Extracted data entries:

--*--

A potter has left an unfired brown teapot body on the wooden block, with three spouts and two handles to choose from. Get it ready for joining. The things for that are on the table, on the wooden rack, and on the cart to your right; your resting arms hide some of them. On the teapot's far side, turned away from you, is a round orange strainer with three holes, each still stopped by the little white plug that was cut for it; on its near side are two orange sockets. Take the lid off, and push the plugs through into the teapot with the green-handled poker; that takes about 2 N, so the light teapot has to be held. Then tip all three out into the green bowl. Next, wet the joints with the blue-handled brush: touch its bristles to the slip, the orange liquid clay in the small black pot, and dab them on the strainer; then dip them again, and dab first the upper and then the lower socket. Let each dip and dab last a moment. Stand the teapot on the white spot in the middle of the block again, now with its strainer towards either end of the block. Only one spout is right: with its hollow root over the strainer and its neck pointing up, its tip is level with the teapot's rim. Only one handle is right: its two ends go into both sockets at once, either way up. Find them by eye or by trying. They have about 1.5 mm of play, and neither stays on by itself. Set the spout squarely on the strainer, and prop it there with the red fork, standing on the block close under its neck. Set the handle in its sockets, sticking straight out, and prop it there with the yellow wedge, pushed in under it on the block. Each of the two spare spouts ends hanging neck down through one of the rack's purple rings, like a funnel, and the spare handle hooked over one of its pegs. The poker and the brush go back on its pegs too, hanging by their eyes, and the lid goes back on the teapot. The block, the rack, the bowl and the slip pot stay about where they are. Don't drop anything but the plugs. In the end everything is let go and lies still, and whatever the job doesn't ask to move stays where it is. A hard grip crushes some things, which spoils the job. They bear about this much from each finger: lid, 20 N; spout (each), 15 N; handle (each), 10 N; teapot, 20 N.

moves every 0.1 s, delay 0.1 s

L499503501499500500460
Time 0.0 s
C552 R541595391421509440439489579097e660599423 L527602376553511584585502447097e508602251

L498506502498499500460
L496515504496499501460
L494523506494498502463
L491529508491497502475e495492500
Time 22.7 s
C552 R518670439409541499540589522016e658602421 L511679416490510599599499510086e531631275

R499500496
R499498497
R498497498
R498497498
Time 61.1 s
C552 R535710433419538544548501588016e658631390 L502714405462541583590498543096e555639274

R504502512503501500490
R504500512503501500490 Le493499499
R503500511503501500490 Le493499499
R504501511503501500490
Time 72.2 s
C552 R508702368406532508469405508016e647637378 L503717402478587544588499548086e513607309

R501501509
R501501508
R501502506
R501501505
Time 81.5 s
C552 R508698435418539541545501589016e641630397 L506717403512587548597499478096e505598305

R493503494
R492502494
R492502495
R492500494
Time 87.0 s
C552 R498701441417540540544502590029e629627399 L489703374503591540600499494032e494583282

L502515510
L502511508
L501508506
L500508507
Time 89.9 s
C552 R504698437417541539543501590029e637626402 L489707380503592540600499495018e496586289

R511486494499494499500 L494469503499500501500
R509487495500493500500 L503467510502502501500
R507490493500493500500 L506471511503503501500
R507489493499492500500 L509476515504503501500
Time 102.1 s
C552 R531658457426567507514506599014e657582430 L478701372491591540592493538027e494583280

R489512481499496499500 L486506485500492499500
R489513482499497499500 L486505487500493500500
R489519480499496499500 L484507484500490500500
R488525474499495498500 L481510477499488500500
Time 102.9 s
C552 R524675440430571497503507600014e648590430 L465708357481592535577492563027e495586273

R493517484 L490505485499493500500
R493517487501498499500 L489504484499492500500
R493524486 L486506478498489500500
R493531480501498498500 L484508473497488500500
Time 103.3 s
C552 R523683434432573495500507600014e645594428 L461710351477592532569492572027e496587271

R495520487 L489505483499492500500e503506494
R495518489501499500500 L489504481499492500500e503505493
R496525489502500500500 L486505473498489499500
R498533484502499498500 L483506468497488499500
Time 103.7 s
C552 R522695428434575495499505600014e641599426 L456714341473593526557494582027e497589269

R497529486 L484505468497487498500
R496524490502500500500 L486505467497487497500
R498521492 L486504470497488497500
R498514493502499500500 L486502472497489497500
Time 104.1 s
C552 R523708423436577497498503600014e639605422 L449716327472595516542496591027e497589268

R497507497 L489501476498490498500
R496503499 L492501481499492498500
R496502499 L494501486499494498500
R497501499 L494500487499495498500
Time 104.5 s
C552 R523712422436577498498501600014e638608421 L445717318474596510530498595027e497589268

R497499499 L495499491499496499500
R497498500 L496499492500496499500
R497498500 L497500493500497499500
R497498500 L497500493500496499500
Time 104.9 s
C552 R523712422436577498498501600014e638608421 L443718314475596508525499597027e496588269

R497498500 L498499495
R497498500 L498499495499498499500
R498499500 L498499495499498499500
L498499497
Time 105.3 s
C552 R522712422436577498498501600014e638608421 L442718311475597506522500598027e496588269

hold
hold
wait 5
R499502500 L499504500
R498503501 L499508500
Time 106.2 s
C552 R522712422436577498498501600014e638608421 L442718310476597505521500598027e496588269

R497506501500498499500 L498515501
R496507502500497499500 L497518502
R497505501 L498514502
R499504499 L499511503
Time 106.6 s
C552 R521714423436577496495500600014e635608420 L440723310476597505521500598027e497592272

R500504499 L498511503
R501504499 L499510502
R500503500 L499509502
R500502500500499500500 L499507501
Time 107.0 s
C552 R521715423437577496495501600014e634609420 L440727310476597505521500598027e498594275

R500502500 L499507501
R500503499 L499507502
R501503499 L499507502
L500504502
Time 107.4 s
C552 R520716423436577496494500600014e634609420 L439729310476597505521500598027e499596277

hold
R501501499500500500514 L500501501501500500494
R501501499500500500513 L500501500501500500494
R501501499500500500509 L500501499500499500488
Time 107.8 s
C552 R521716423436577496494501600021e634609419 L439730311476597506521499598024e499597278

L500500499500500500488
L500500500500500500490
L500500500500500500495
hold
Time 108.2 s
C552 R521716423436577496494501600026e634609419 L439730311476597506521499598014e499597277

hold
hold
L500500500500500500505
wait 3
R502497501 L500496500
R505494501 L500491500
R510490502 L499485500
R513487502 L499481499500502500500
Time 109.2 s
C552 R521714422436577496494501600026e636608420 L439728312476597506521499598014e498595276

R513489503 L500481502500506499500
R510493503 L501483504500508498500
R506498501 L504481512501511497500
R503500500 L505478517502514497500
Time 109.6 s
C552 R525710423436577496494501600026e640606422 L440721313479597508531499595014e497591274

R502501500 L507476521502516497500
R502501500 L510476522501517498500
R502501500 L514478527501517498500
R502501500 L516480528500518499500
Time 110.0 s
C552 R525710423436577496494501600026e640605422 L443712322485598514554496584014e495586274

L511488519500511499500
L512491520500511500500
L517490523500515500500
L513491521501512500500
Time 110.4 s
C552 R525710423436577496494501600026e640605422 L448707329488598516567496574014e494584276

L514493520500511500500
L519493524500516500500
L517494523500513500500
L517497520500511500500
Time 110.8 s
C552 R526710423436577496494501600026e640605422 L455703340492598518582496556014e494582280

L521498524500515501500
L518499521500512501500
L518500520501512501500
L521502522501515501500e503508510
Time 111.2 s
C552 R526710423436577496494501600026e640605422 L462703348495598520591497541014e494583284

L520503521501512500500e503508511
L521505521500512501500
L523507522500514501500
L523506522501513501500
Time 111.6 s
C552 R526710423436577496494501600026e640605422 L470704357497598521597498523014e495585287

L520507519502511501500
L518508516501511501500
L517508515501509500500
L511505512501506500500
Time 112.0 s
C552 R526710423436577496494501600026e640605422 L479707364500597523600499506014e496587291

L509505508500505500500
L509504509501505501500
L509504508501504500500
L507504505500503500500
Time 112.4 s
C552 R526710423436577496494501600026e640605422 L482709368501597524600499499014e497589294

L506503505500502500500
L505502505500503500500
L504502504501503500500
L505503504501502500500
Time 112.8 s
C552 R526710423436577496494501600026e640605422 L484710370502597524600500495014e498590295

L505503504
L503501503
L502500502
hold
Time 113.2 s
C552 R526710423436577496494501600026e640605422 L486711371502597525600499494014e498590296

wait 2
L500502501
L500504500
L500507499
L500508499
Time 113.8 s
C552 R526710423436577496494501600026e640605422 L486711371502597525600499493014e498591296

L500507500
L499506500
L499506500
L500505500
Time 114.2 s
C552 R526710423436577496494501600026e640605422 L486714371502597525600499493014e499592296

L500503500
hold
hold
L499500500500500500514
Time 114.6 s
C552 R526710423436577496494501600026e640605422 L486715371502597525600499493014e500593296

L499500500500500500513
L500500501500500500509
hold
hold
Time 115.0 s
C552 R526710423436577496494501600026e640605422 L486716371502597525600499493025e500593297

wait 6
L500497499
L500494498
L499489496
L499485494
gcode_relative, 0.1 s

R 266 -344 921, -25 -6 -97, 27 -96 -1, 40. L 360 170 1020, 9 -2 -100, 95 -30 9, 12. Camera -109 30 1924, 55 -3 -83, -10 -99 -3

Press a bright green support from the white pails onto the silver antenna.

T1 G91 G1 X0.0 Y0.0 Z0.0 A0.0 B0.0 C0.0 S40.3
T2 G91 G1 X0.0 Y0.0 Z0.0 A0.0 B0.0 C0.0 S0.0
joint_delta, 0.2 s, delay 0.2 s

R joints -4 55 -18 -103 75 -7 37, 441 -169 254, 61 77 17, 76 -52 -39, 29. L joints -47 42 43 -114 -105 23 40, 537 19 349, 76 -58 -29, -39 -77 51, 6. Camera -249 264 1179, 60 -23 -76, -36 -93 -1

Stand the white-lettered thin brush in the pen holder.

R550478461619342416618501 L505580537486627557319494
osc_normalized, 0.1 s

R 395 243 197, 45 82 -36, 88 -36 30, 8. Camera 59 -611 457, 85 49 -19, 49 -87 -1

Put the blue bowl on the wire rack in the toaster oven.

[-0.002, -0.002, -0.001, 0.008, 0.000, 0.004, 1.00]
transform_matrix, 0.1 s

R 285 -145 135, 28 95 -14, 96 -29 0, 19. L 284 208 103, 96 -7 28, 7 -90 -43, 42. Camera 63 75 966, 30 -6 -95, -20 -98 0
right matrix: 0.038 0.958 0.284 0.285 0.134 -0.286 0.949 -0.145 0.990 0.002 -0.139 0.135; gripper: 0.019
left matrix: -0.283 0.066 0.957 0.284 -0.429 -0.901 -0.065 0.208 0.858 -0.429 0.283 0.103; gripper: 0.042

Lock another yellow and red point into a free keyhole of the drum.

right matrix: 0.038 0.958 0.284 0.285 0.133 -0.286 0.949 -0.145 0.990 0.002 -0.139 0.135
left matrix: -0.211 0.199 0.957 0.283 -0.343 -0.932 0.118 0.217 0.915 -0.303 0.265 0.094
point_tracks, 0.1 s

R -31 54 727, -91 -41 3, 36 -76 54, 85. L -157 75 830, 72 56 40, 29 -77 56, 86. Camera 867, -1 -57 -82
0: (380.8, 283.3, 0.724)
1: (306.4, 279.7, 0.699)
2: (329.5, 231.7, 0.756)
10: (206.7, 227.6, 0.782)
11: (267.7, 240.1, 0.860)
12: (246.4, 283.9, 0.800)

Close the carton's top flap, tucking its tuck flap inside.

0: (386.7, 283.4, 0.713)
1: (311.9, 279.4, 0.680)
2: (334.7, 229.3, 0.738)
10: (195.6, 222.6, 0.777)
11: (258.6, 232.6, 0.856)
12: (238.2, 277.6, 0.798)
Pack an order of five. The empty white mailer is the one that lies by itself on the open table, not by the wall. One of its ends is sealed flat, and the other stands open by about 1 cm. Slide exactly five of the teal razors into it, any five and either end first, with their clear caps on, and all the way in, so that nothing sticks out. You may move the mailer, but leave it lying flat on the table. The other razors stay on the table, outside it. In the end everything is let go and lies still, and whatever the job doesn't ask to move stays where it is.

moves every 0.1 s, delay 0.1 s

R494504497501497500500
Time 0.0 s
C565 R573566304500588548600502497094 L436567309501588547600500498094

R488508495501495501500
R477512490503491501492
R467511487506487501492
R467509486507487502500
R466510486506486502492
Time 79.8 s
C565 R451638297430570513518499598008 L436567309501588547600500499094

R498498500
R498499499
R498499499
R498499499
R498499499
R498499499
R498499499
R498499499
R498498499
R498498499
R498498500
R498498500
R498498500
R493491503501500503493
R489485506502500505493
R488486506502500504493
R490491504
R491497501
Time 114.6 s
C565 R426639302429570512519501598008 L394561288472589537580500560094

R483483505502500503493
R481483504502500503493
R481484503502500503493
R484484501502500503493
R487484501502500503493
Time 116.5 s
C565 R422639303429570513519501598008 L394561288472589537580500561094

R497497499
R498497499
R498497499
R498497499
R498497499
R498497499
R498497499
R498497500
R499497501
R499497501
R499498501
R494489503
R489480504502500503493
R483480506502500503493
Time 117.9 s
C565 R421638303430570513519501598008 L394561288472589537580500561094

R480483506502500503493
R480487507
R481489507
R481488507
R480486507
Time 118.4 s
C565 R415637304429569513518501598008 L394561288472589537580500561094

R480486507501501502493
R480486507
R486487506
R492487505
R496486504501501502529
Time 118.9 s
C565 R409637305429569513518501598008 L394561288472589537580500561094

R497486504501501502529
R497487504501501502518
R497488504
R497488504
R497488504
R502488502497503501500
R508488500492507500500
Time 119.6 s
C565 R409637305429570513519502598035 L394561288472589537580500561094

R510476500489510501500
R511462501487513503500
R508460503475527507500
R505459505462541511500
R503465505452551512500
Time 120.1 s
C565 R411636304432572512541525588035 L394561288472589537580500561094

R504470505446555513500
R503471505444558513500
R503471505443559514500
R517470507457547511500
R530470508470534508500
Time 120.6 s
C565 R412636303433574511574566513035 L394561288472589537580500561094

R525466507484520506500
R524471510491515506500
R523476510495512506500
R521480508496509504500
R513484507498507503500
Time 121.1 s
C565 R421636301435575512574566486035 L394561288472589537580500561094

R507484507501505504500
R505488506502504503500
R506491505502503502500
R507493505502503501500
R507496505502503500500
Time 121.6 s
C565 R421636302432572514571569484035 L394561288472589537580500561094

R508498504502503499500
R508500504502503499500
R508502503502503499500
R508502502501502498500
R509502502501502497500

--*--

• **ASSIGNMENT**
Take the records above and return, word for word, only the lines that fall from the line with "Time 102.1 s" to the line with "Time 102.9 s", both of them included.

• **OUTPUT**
Time 102.1 s
C552 R531658457426567507514506599014e657582430 L478701372491591540592493538027e494583280

R489512481499496499500 L486506485500492499500
R489513482499497499500 L486505487500493500500
R489519480499496499500 L484507484500490500500
R488525474499495498500 L481510477499488500500
Time 102.9 s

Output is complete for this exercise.